Localisation du Ciomadul et topographie de l'édifice déduite des données ASTER (ASTER GDEM est un produit du METI et de la NASA)

1- Présentation générale

Le Ciomadul se trouve dans le centre-est de la Roumanie, à environ 185 km au nord de la capitale,
Bucarest. Il s'est édifié à l’extrémité sud-est d'une chaîne de montagnes bien connue pour ses légendes inquiétantes: les Carpathes. Cette partie de l'Europe centrale, qui recouvre la Hongrie, la Roumanie, la Slovaquie, une partie de la Serbie et de l'Ukraine, a connu ces 10 derniers millions d'années un volcanisme actif assez intense dont les restes forment aujourd'hui un arc de cercle (en géologie on parle de "ceinture") le long du rebord ouest des Carpathes.
Les datations de ce volcanisme indiquent que les centres éruptifs les plus anciens se trouvent à l’extrémité nord de cette ceinture (Slovaquie, Hongrie) et que plus on va vers le sud plus l'âge est jeune.
L'origine de ce volcanisme, c'est-à-dire le(s) processus tectonique(s) à l'origine de la fusion du manteau (qui est solide et non pas à l'état de magma liquide) n'est pas totalement élucidé. Mais le reste d'une zone de subduction** semble l'hypothèse la plus admise actuellement.

Localisation de la ceinture volcanique (en rouge) des Carpathes, et position du Ciomadul à l'extrêmité sud-est. Image: S.Harangi et al (2010), modifié.
2- le complexe volcanique

Le Ciomadul se situe à l’extrémité sud-est de la ceinture volcanique décrite ci-dessus et constitue donc la manifestation volcanique la plus récente des Carpathes.

La plupart des articles que l'on trouve indiquent qu'il aurait commencé son édification il y a 750 000 à 650 000 ans (époque de l'Homo Erectus , un peu avant les premières traces d'utilisation du feu).

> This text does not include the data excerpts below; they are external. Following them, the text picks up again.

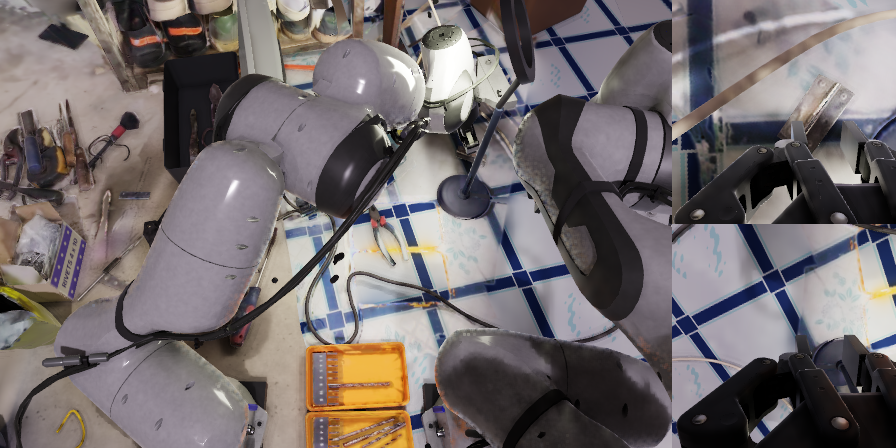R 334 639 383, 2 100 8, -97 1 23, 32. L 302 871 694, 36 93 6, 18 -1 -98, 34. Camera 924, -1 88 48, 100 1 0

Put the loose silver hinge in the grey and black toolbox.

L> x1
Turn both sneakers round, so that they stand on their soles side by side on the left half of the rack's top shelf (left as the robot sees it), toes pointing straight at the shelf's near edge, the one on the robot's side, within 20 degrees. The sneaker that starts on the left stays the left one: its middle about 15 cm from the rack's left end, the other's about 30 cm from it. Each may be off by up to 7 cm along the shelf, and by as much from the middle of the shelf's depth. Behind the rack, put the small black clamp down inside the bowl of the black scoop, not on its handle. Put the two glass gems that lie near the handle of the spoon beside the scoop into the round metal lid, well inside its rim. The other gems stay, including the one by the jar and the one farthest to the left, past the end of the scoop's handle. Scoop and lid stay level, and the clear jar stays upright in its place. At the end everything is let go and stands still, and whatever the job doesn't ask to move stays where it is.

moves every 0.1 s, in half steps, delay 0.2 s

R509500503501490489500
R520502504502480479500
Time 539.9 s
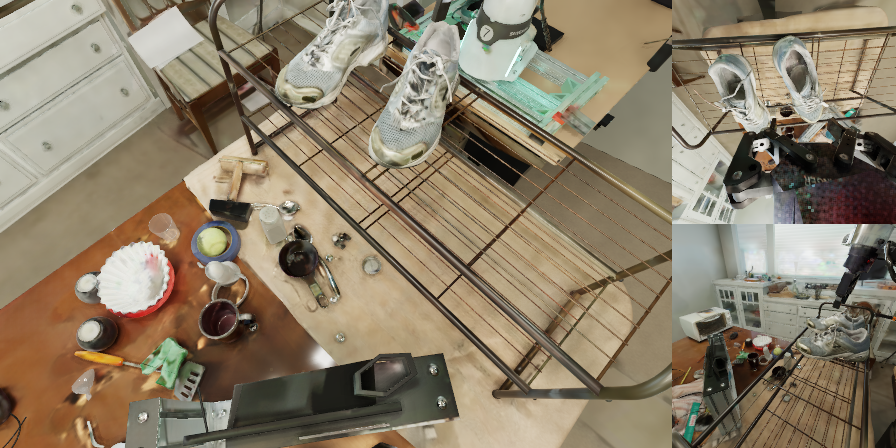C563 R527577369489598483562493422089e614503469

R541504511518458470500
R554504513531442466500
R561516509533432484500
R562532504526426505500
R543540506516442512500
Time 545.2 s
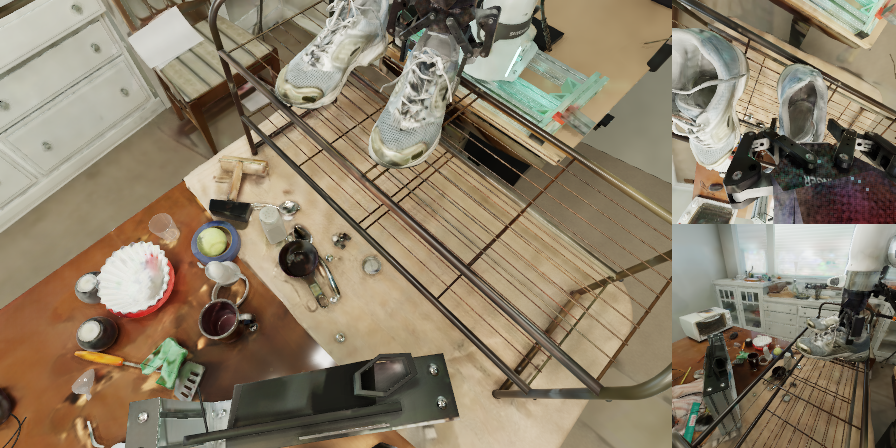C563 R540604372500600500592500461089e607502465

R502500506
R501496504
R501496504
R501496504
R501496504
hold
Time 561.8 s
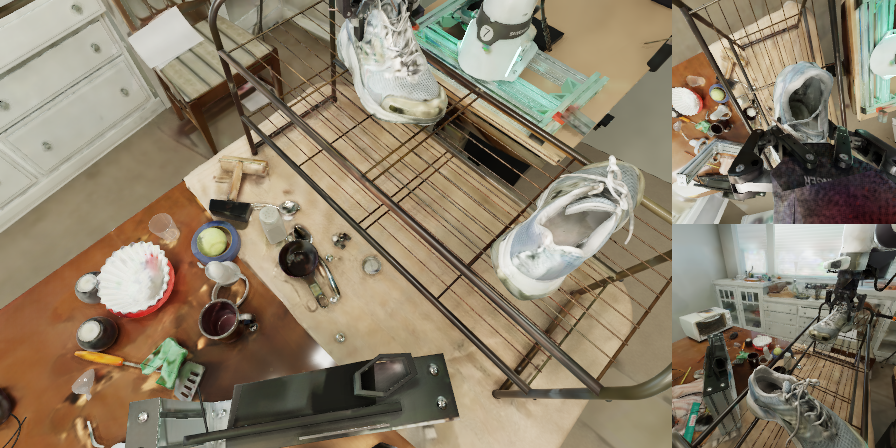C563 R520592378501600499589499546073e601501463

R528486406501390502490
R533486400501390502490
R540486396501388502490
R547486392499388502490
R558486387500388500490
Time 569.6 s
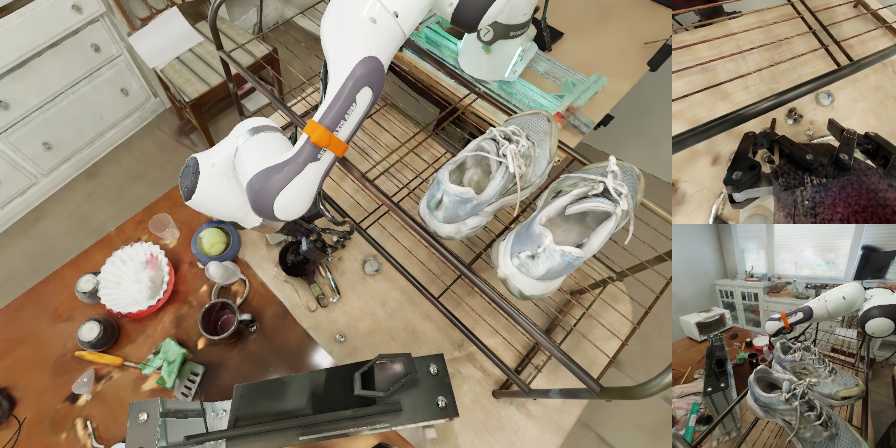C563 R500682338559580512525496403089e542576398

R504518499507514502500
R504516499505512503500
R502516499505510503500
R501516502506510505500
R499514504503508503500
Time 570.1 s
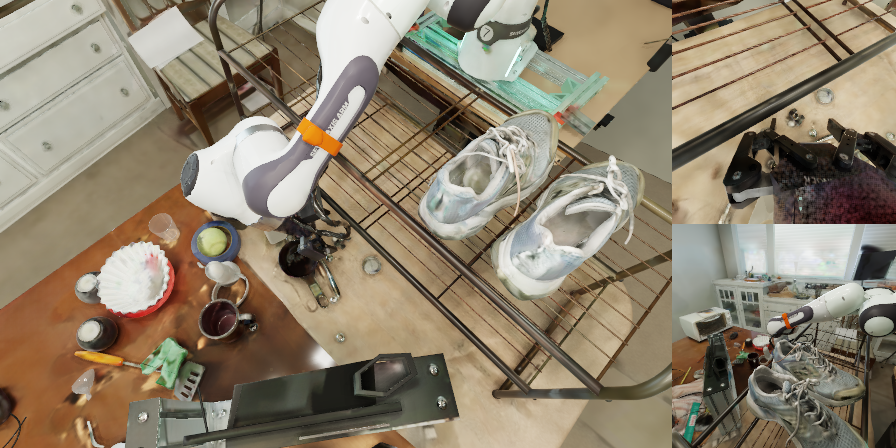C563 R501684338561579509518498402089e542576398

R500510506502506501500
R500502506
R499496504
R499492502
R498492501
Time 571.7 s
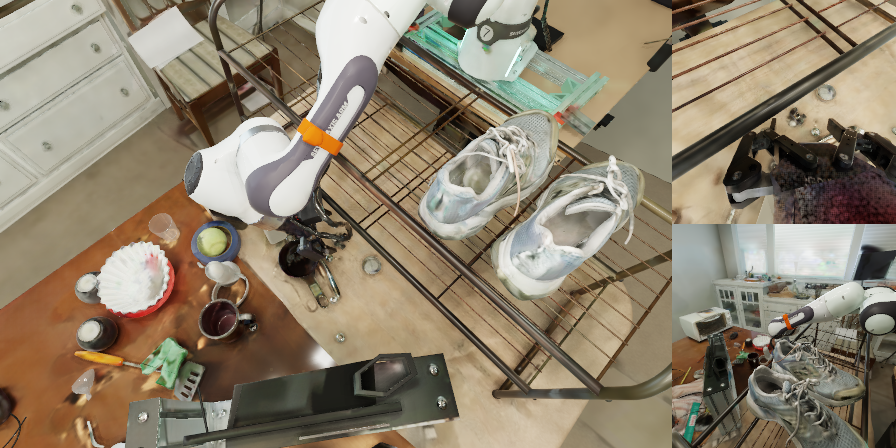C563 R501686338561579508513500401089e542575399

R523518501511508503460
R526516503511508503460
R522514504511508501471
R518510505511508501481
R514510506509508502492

Mais un article publié en 2012 conclut, sur la base de l’analyse de la morphologie de plusieurs des dômes, que l'ensemble de l'activité a pu se dérouler en réalité dans les 250 000 dernières années (apparition des premiers Homo Sapiens). Cette nouvelle datation est par ailleurs compatible avec des mesures de datation absolue*** basées sur la dégradation naturelle de l'Uranium en Plomb. D'autres datations absolues réalisées il y a quelques années sur du charbon de bois (méthode du carbone 14 cette fois) ont permis de déterminer les âges approximatifs d'au moins 2 éruptions assez violentes, il y a 41 300 et 29500 ans environ. Ces âges sont plus anciens que certaines datations trouvées dans les années 1990, qui plaçaient l'éruption la plus jeune il y a 10 500 ans.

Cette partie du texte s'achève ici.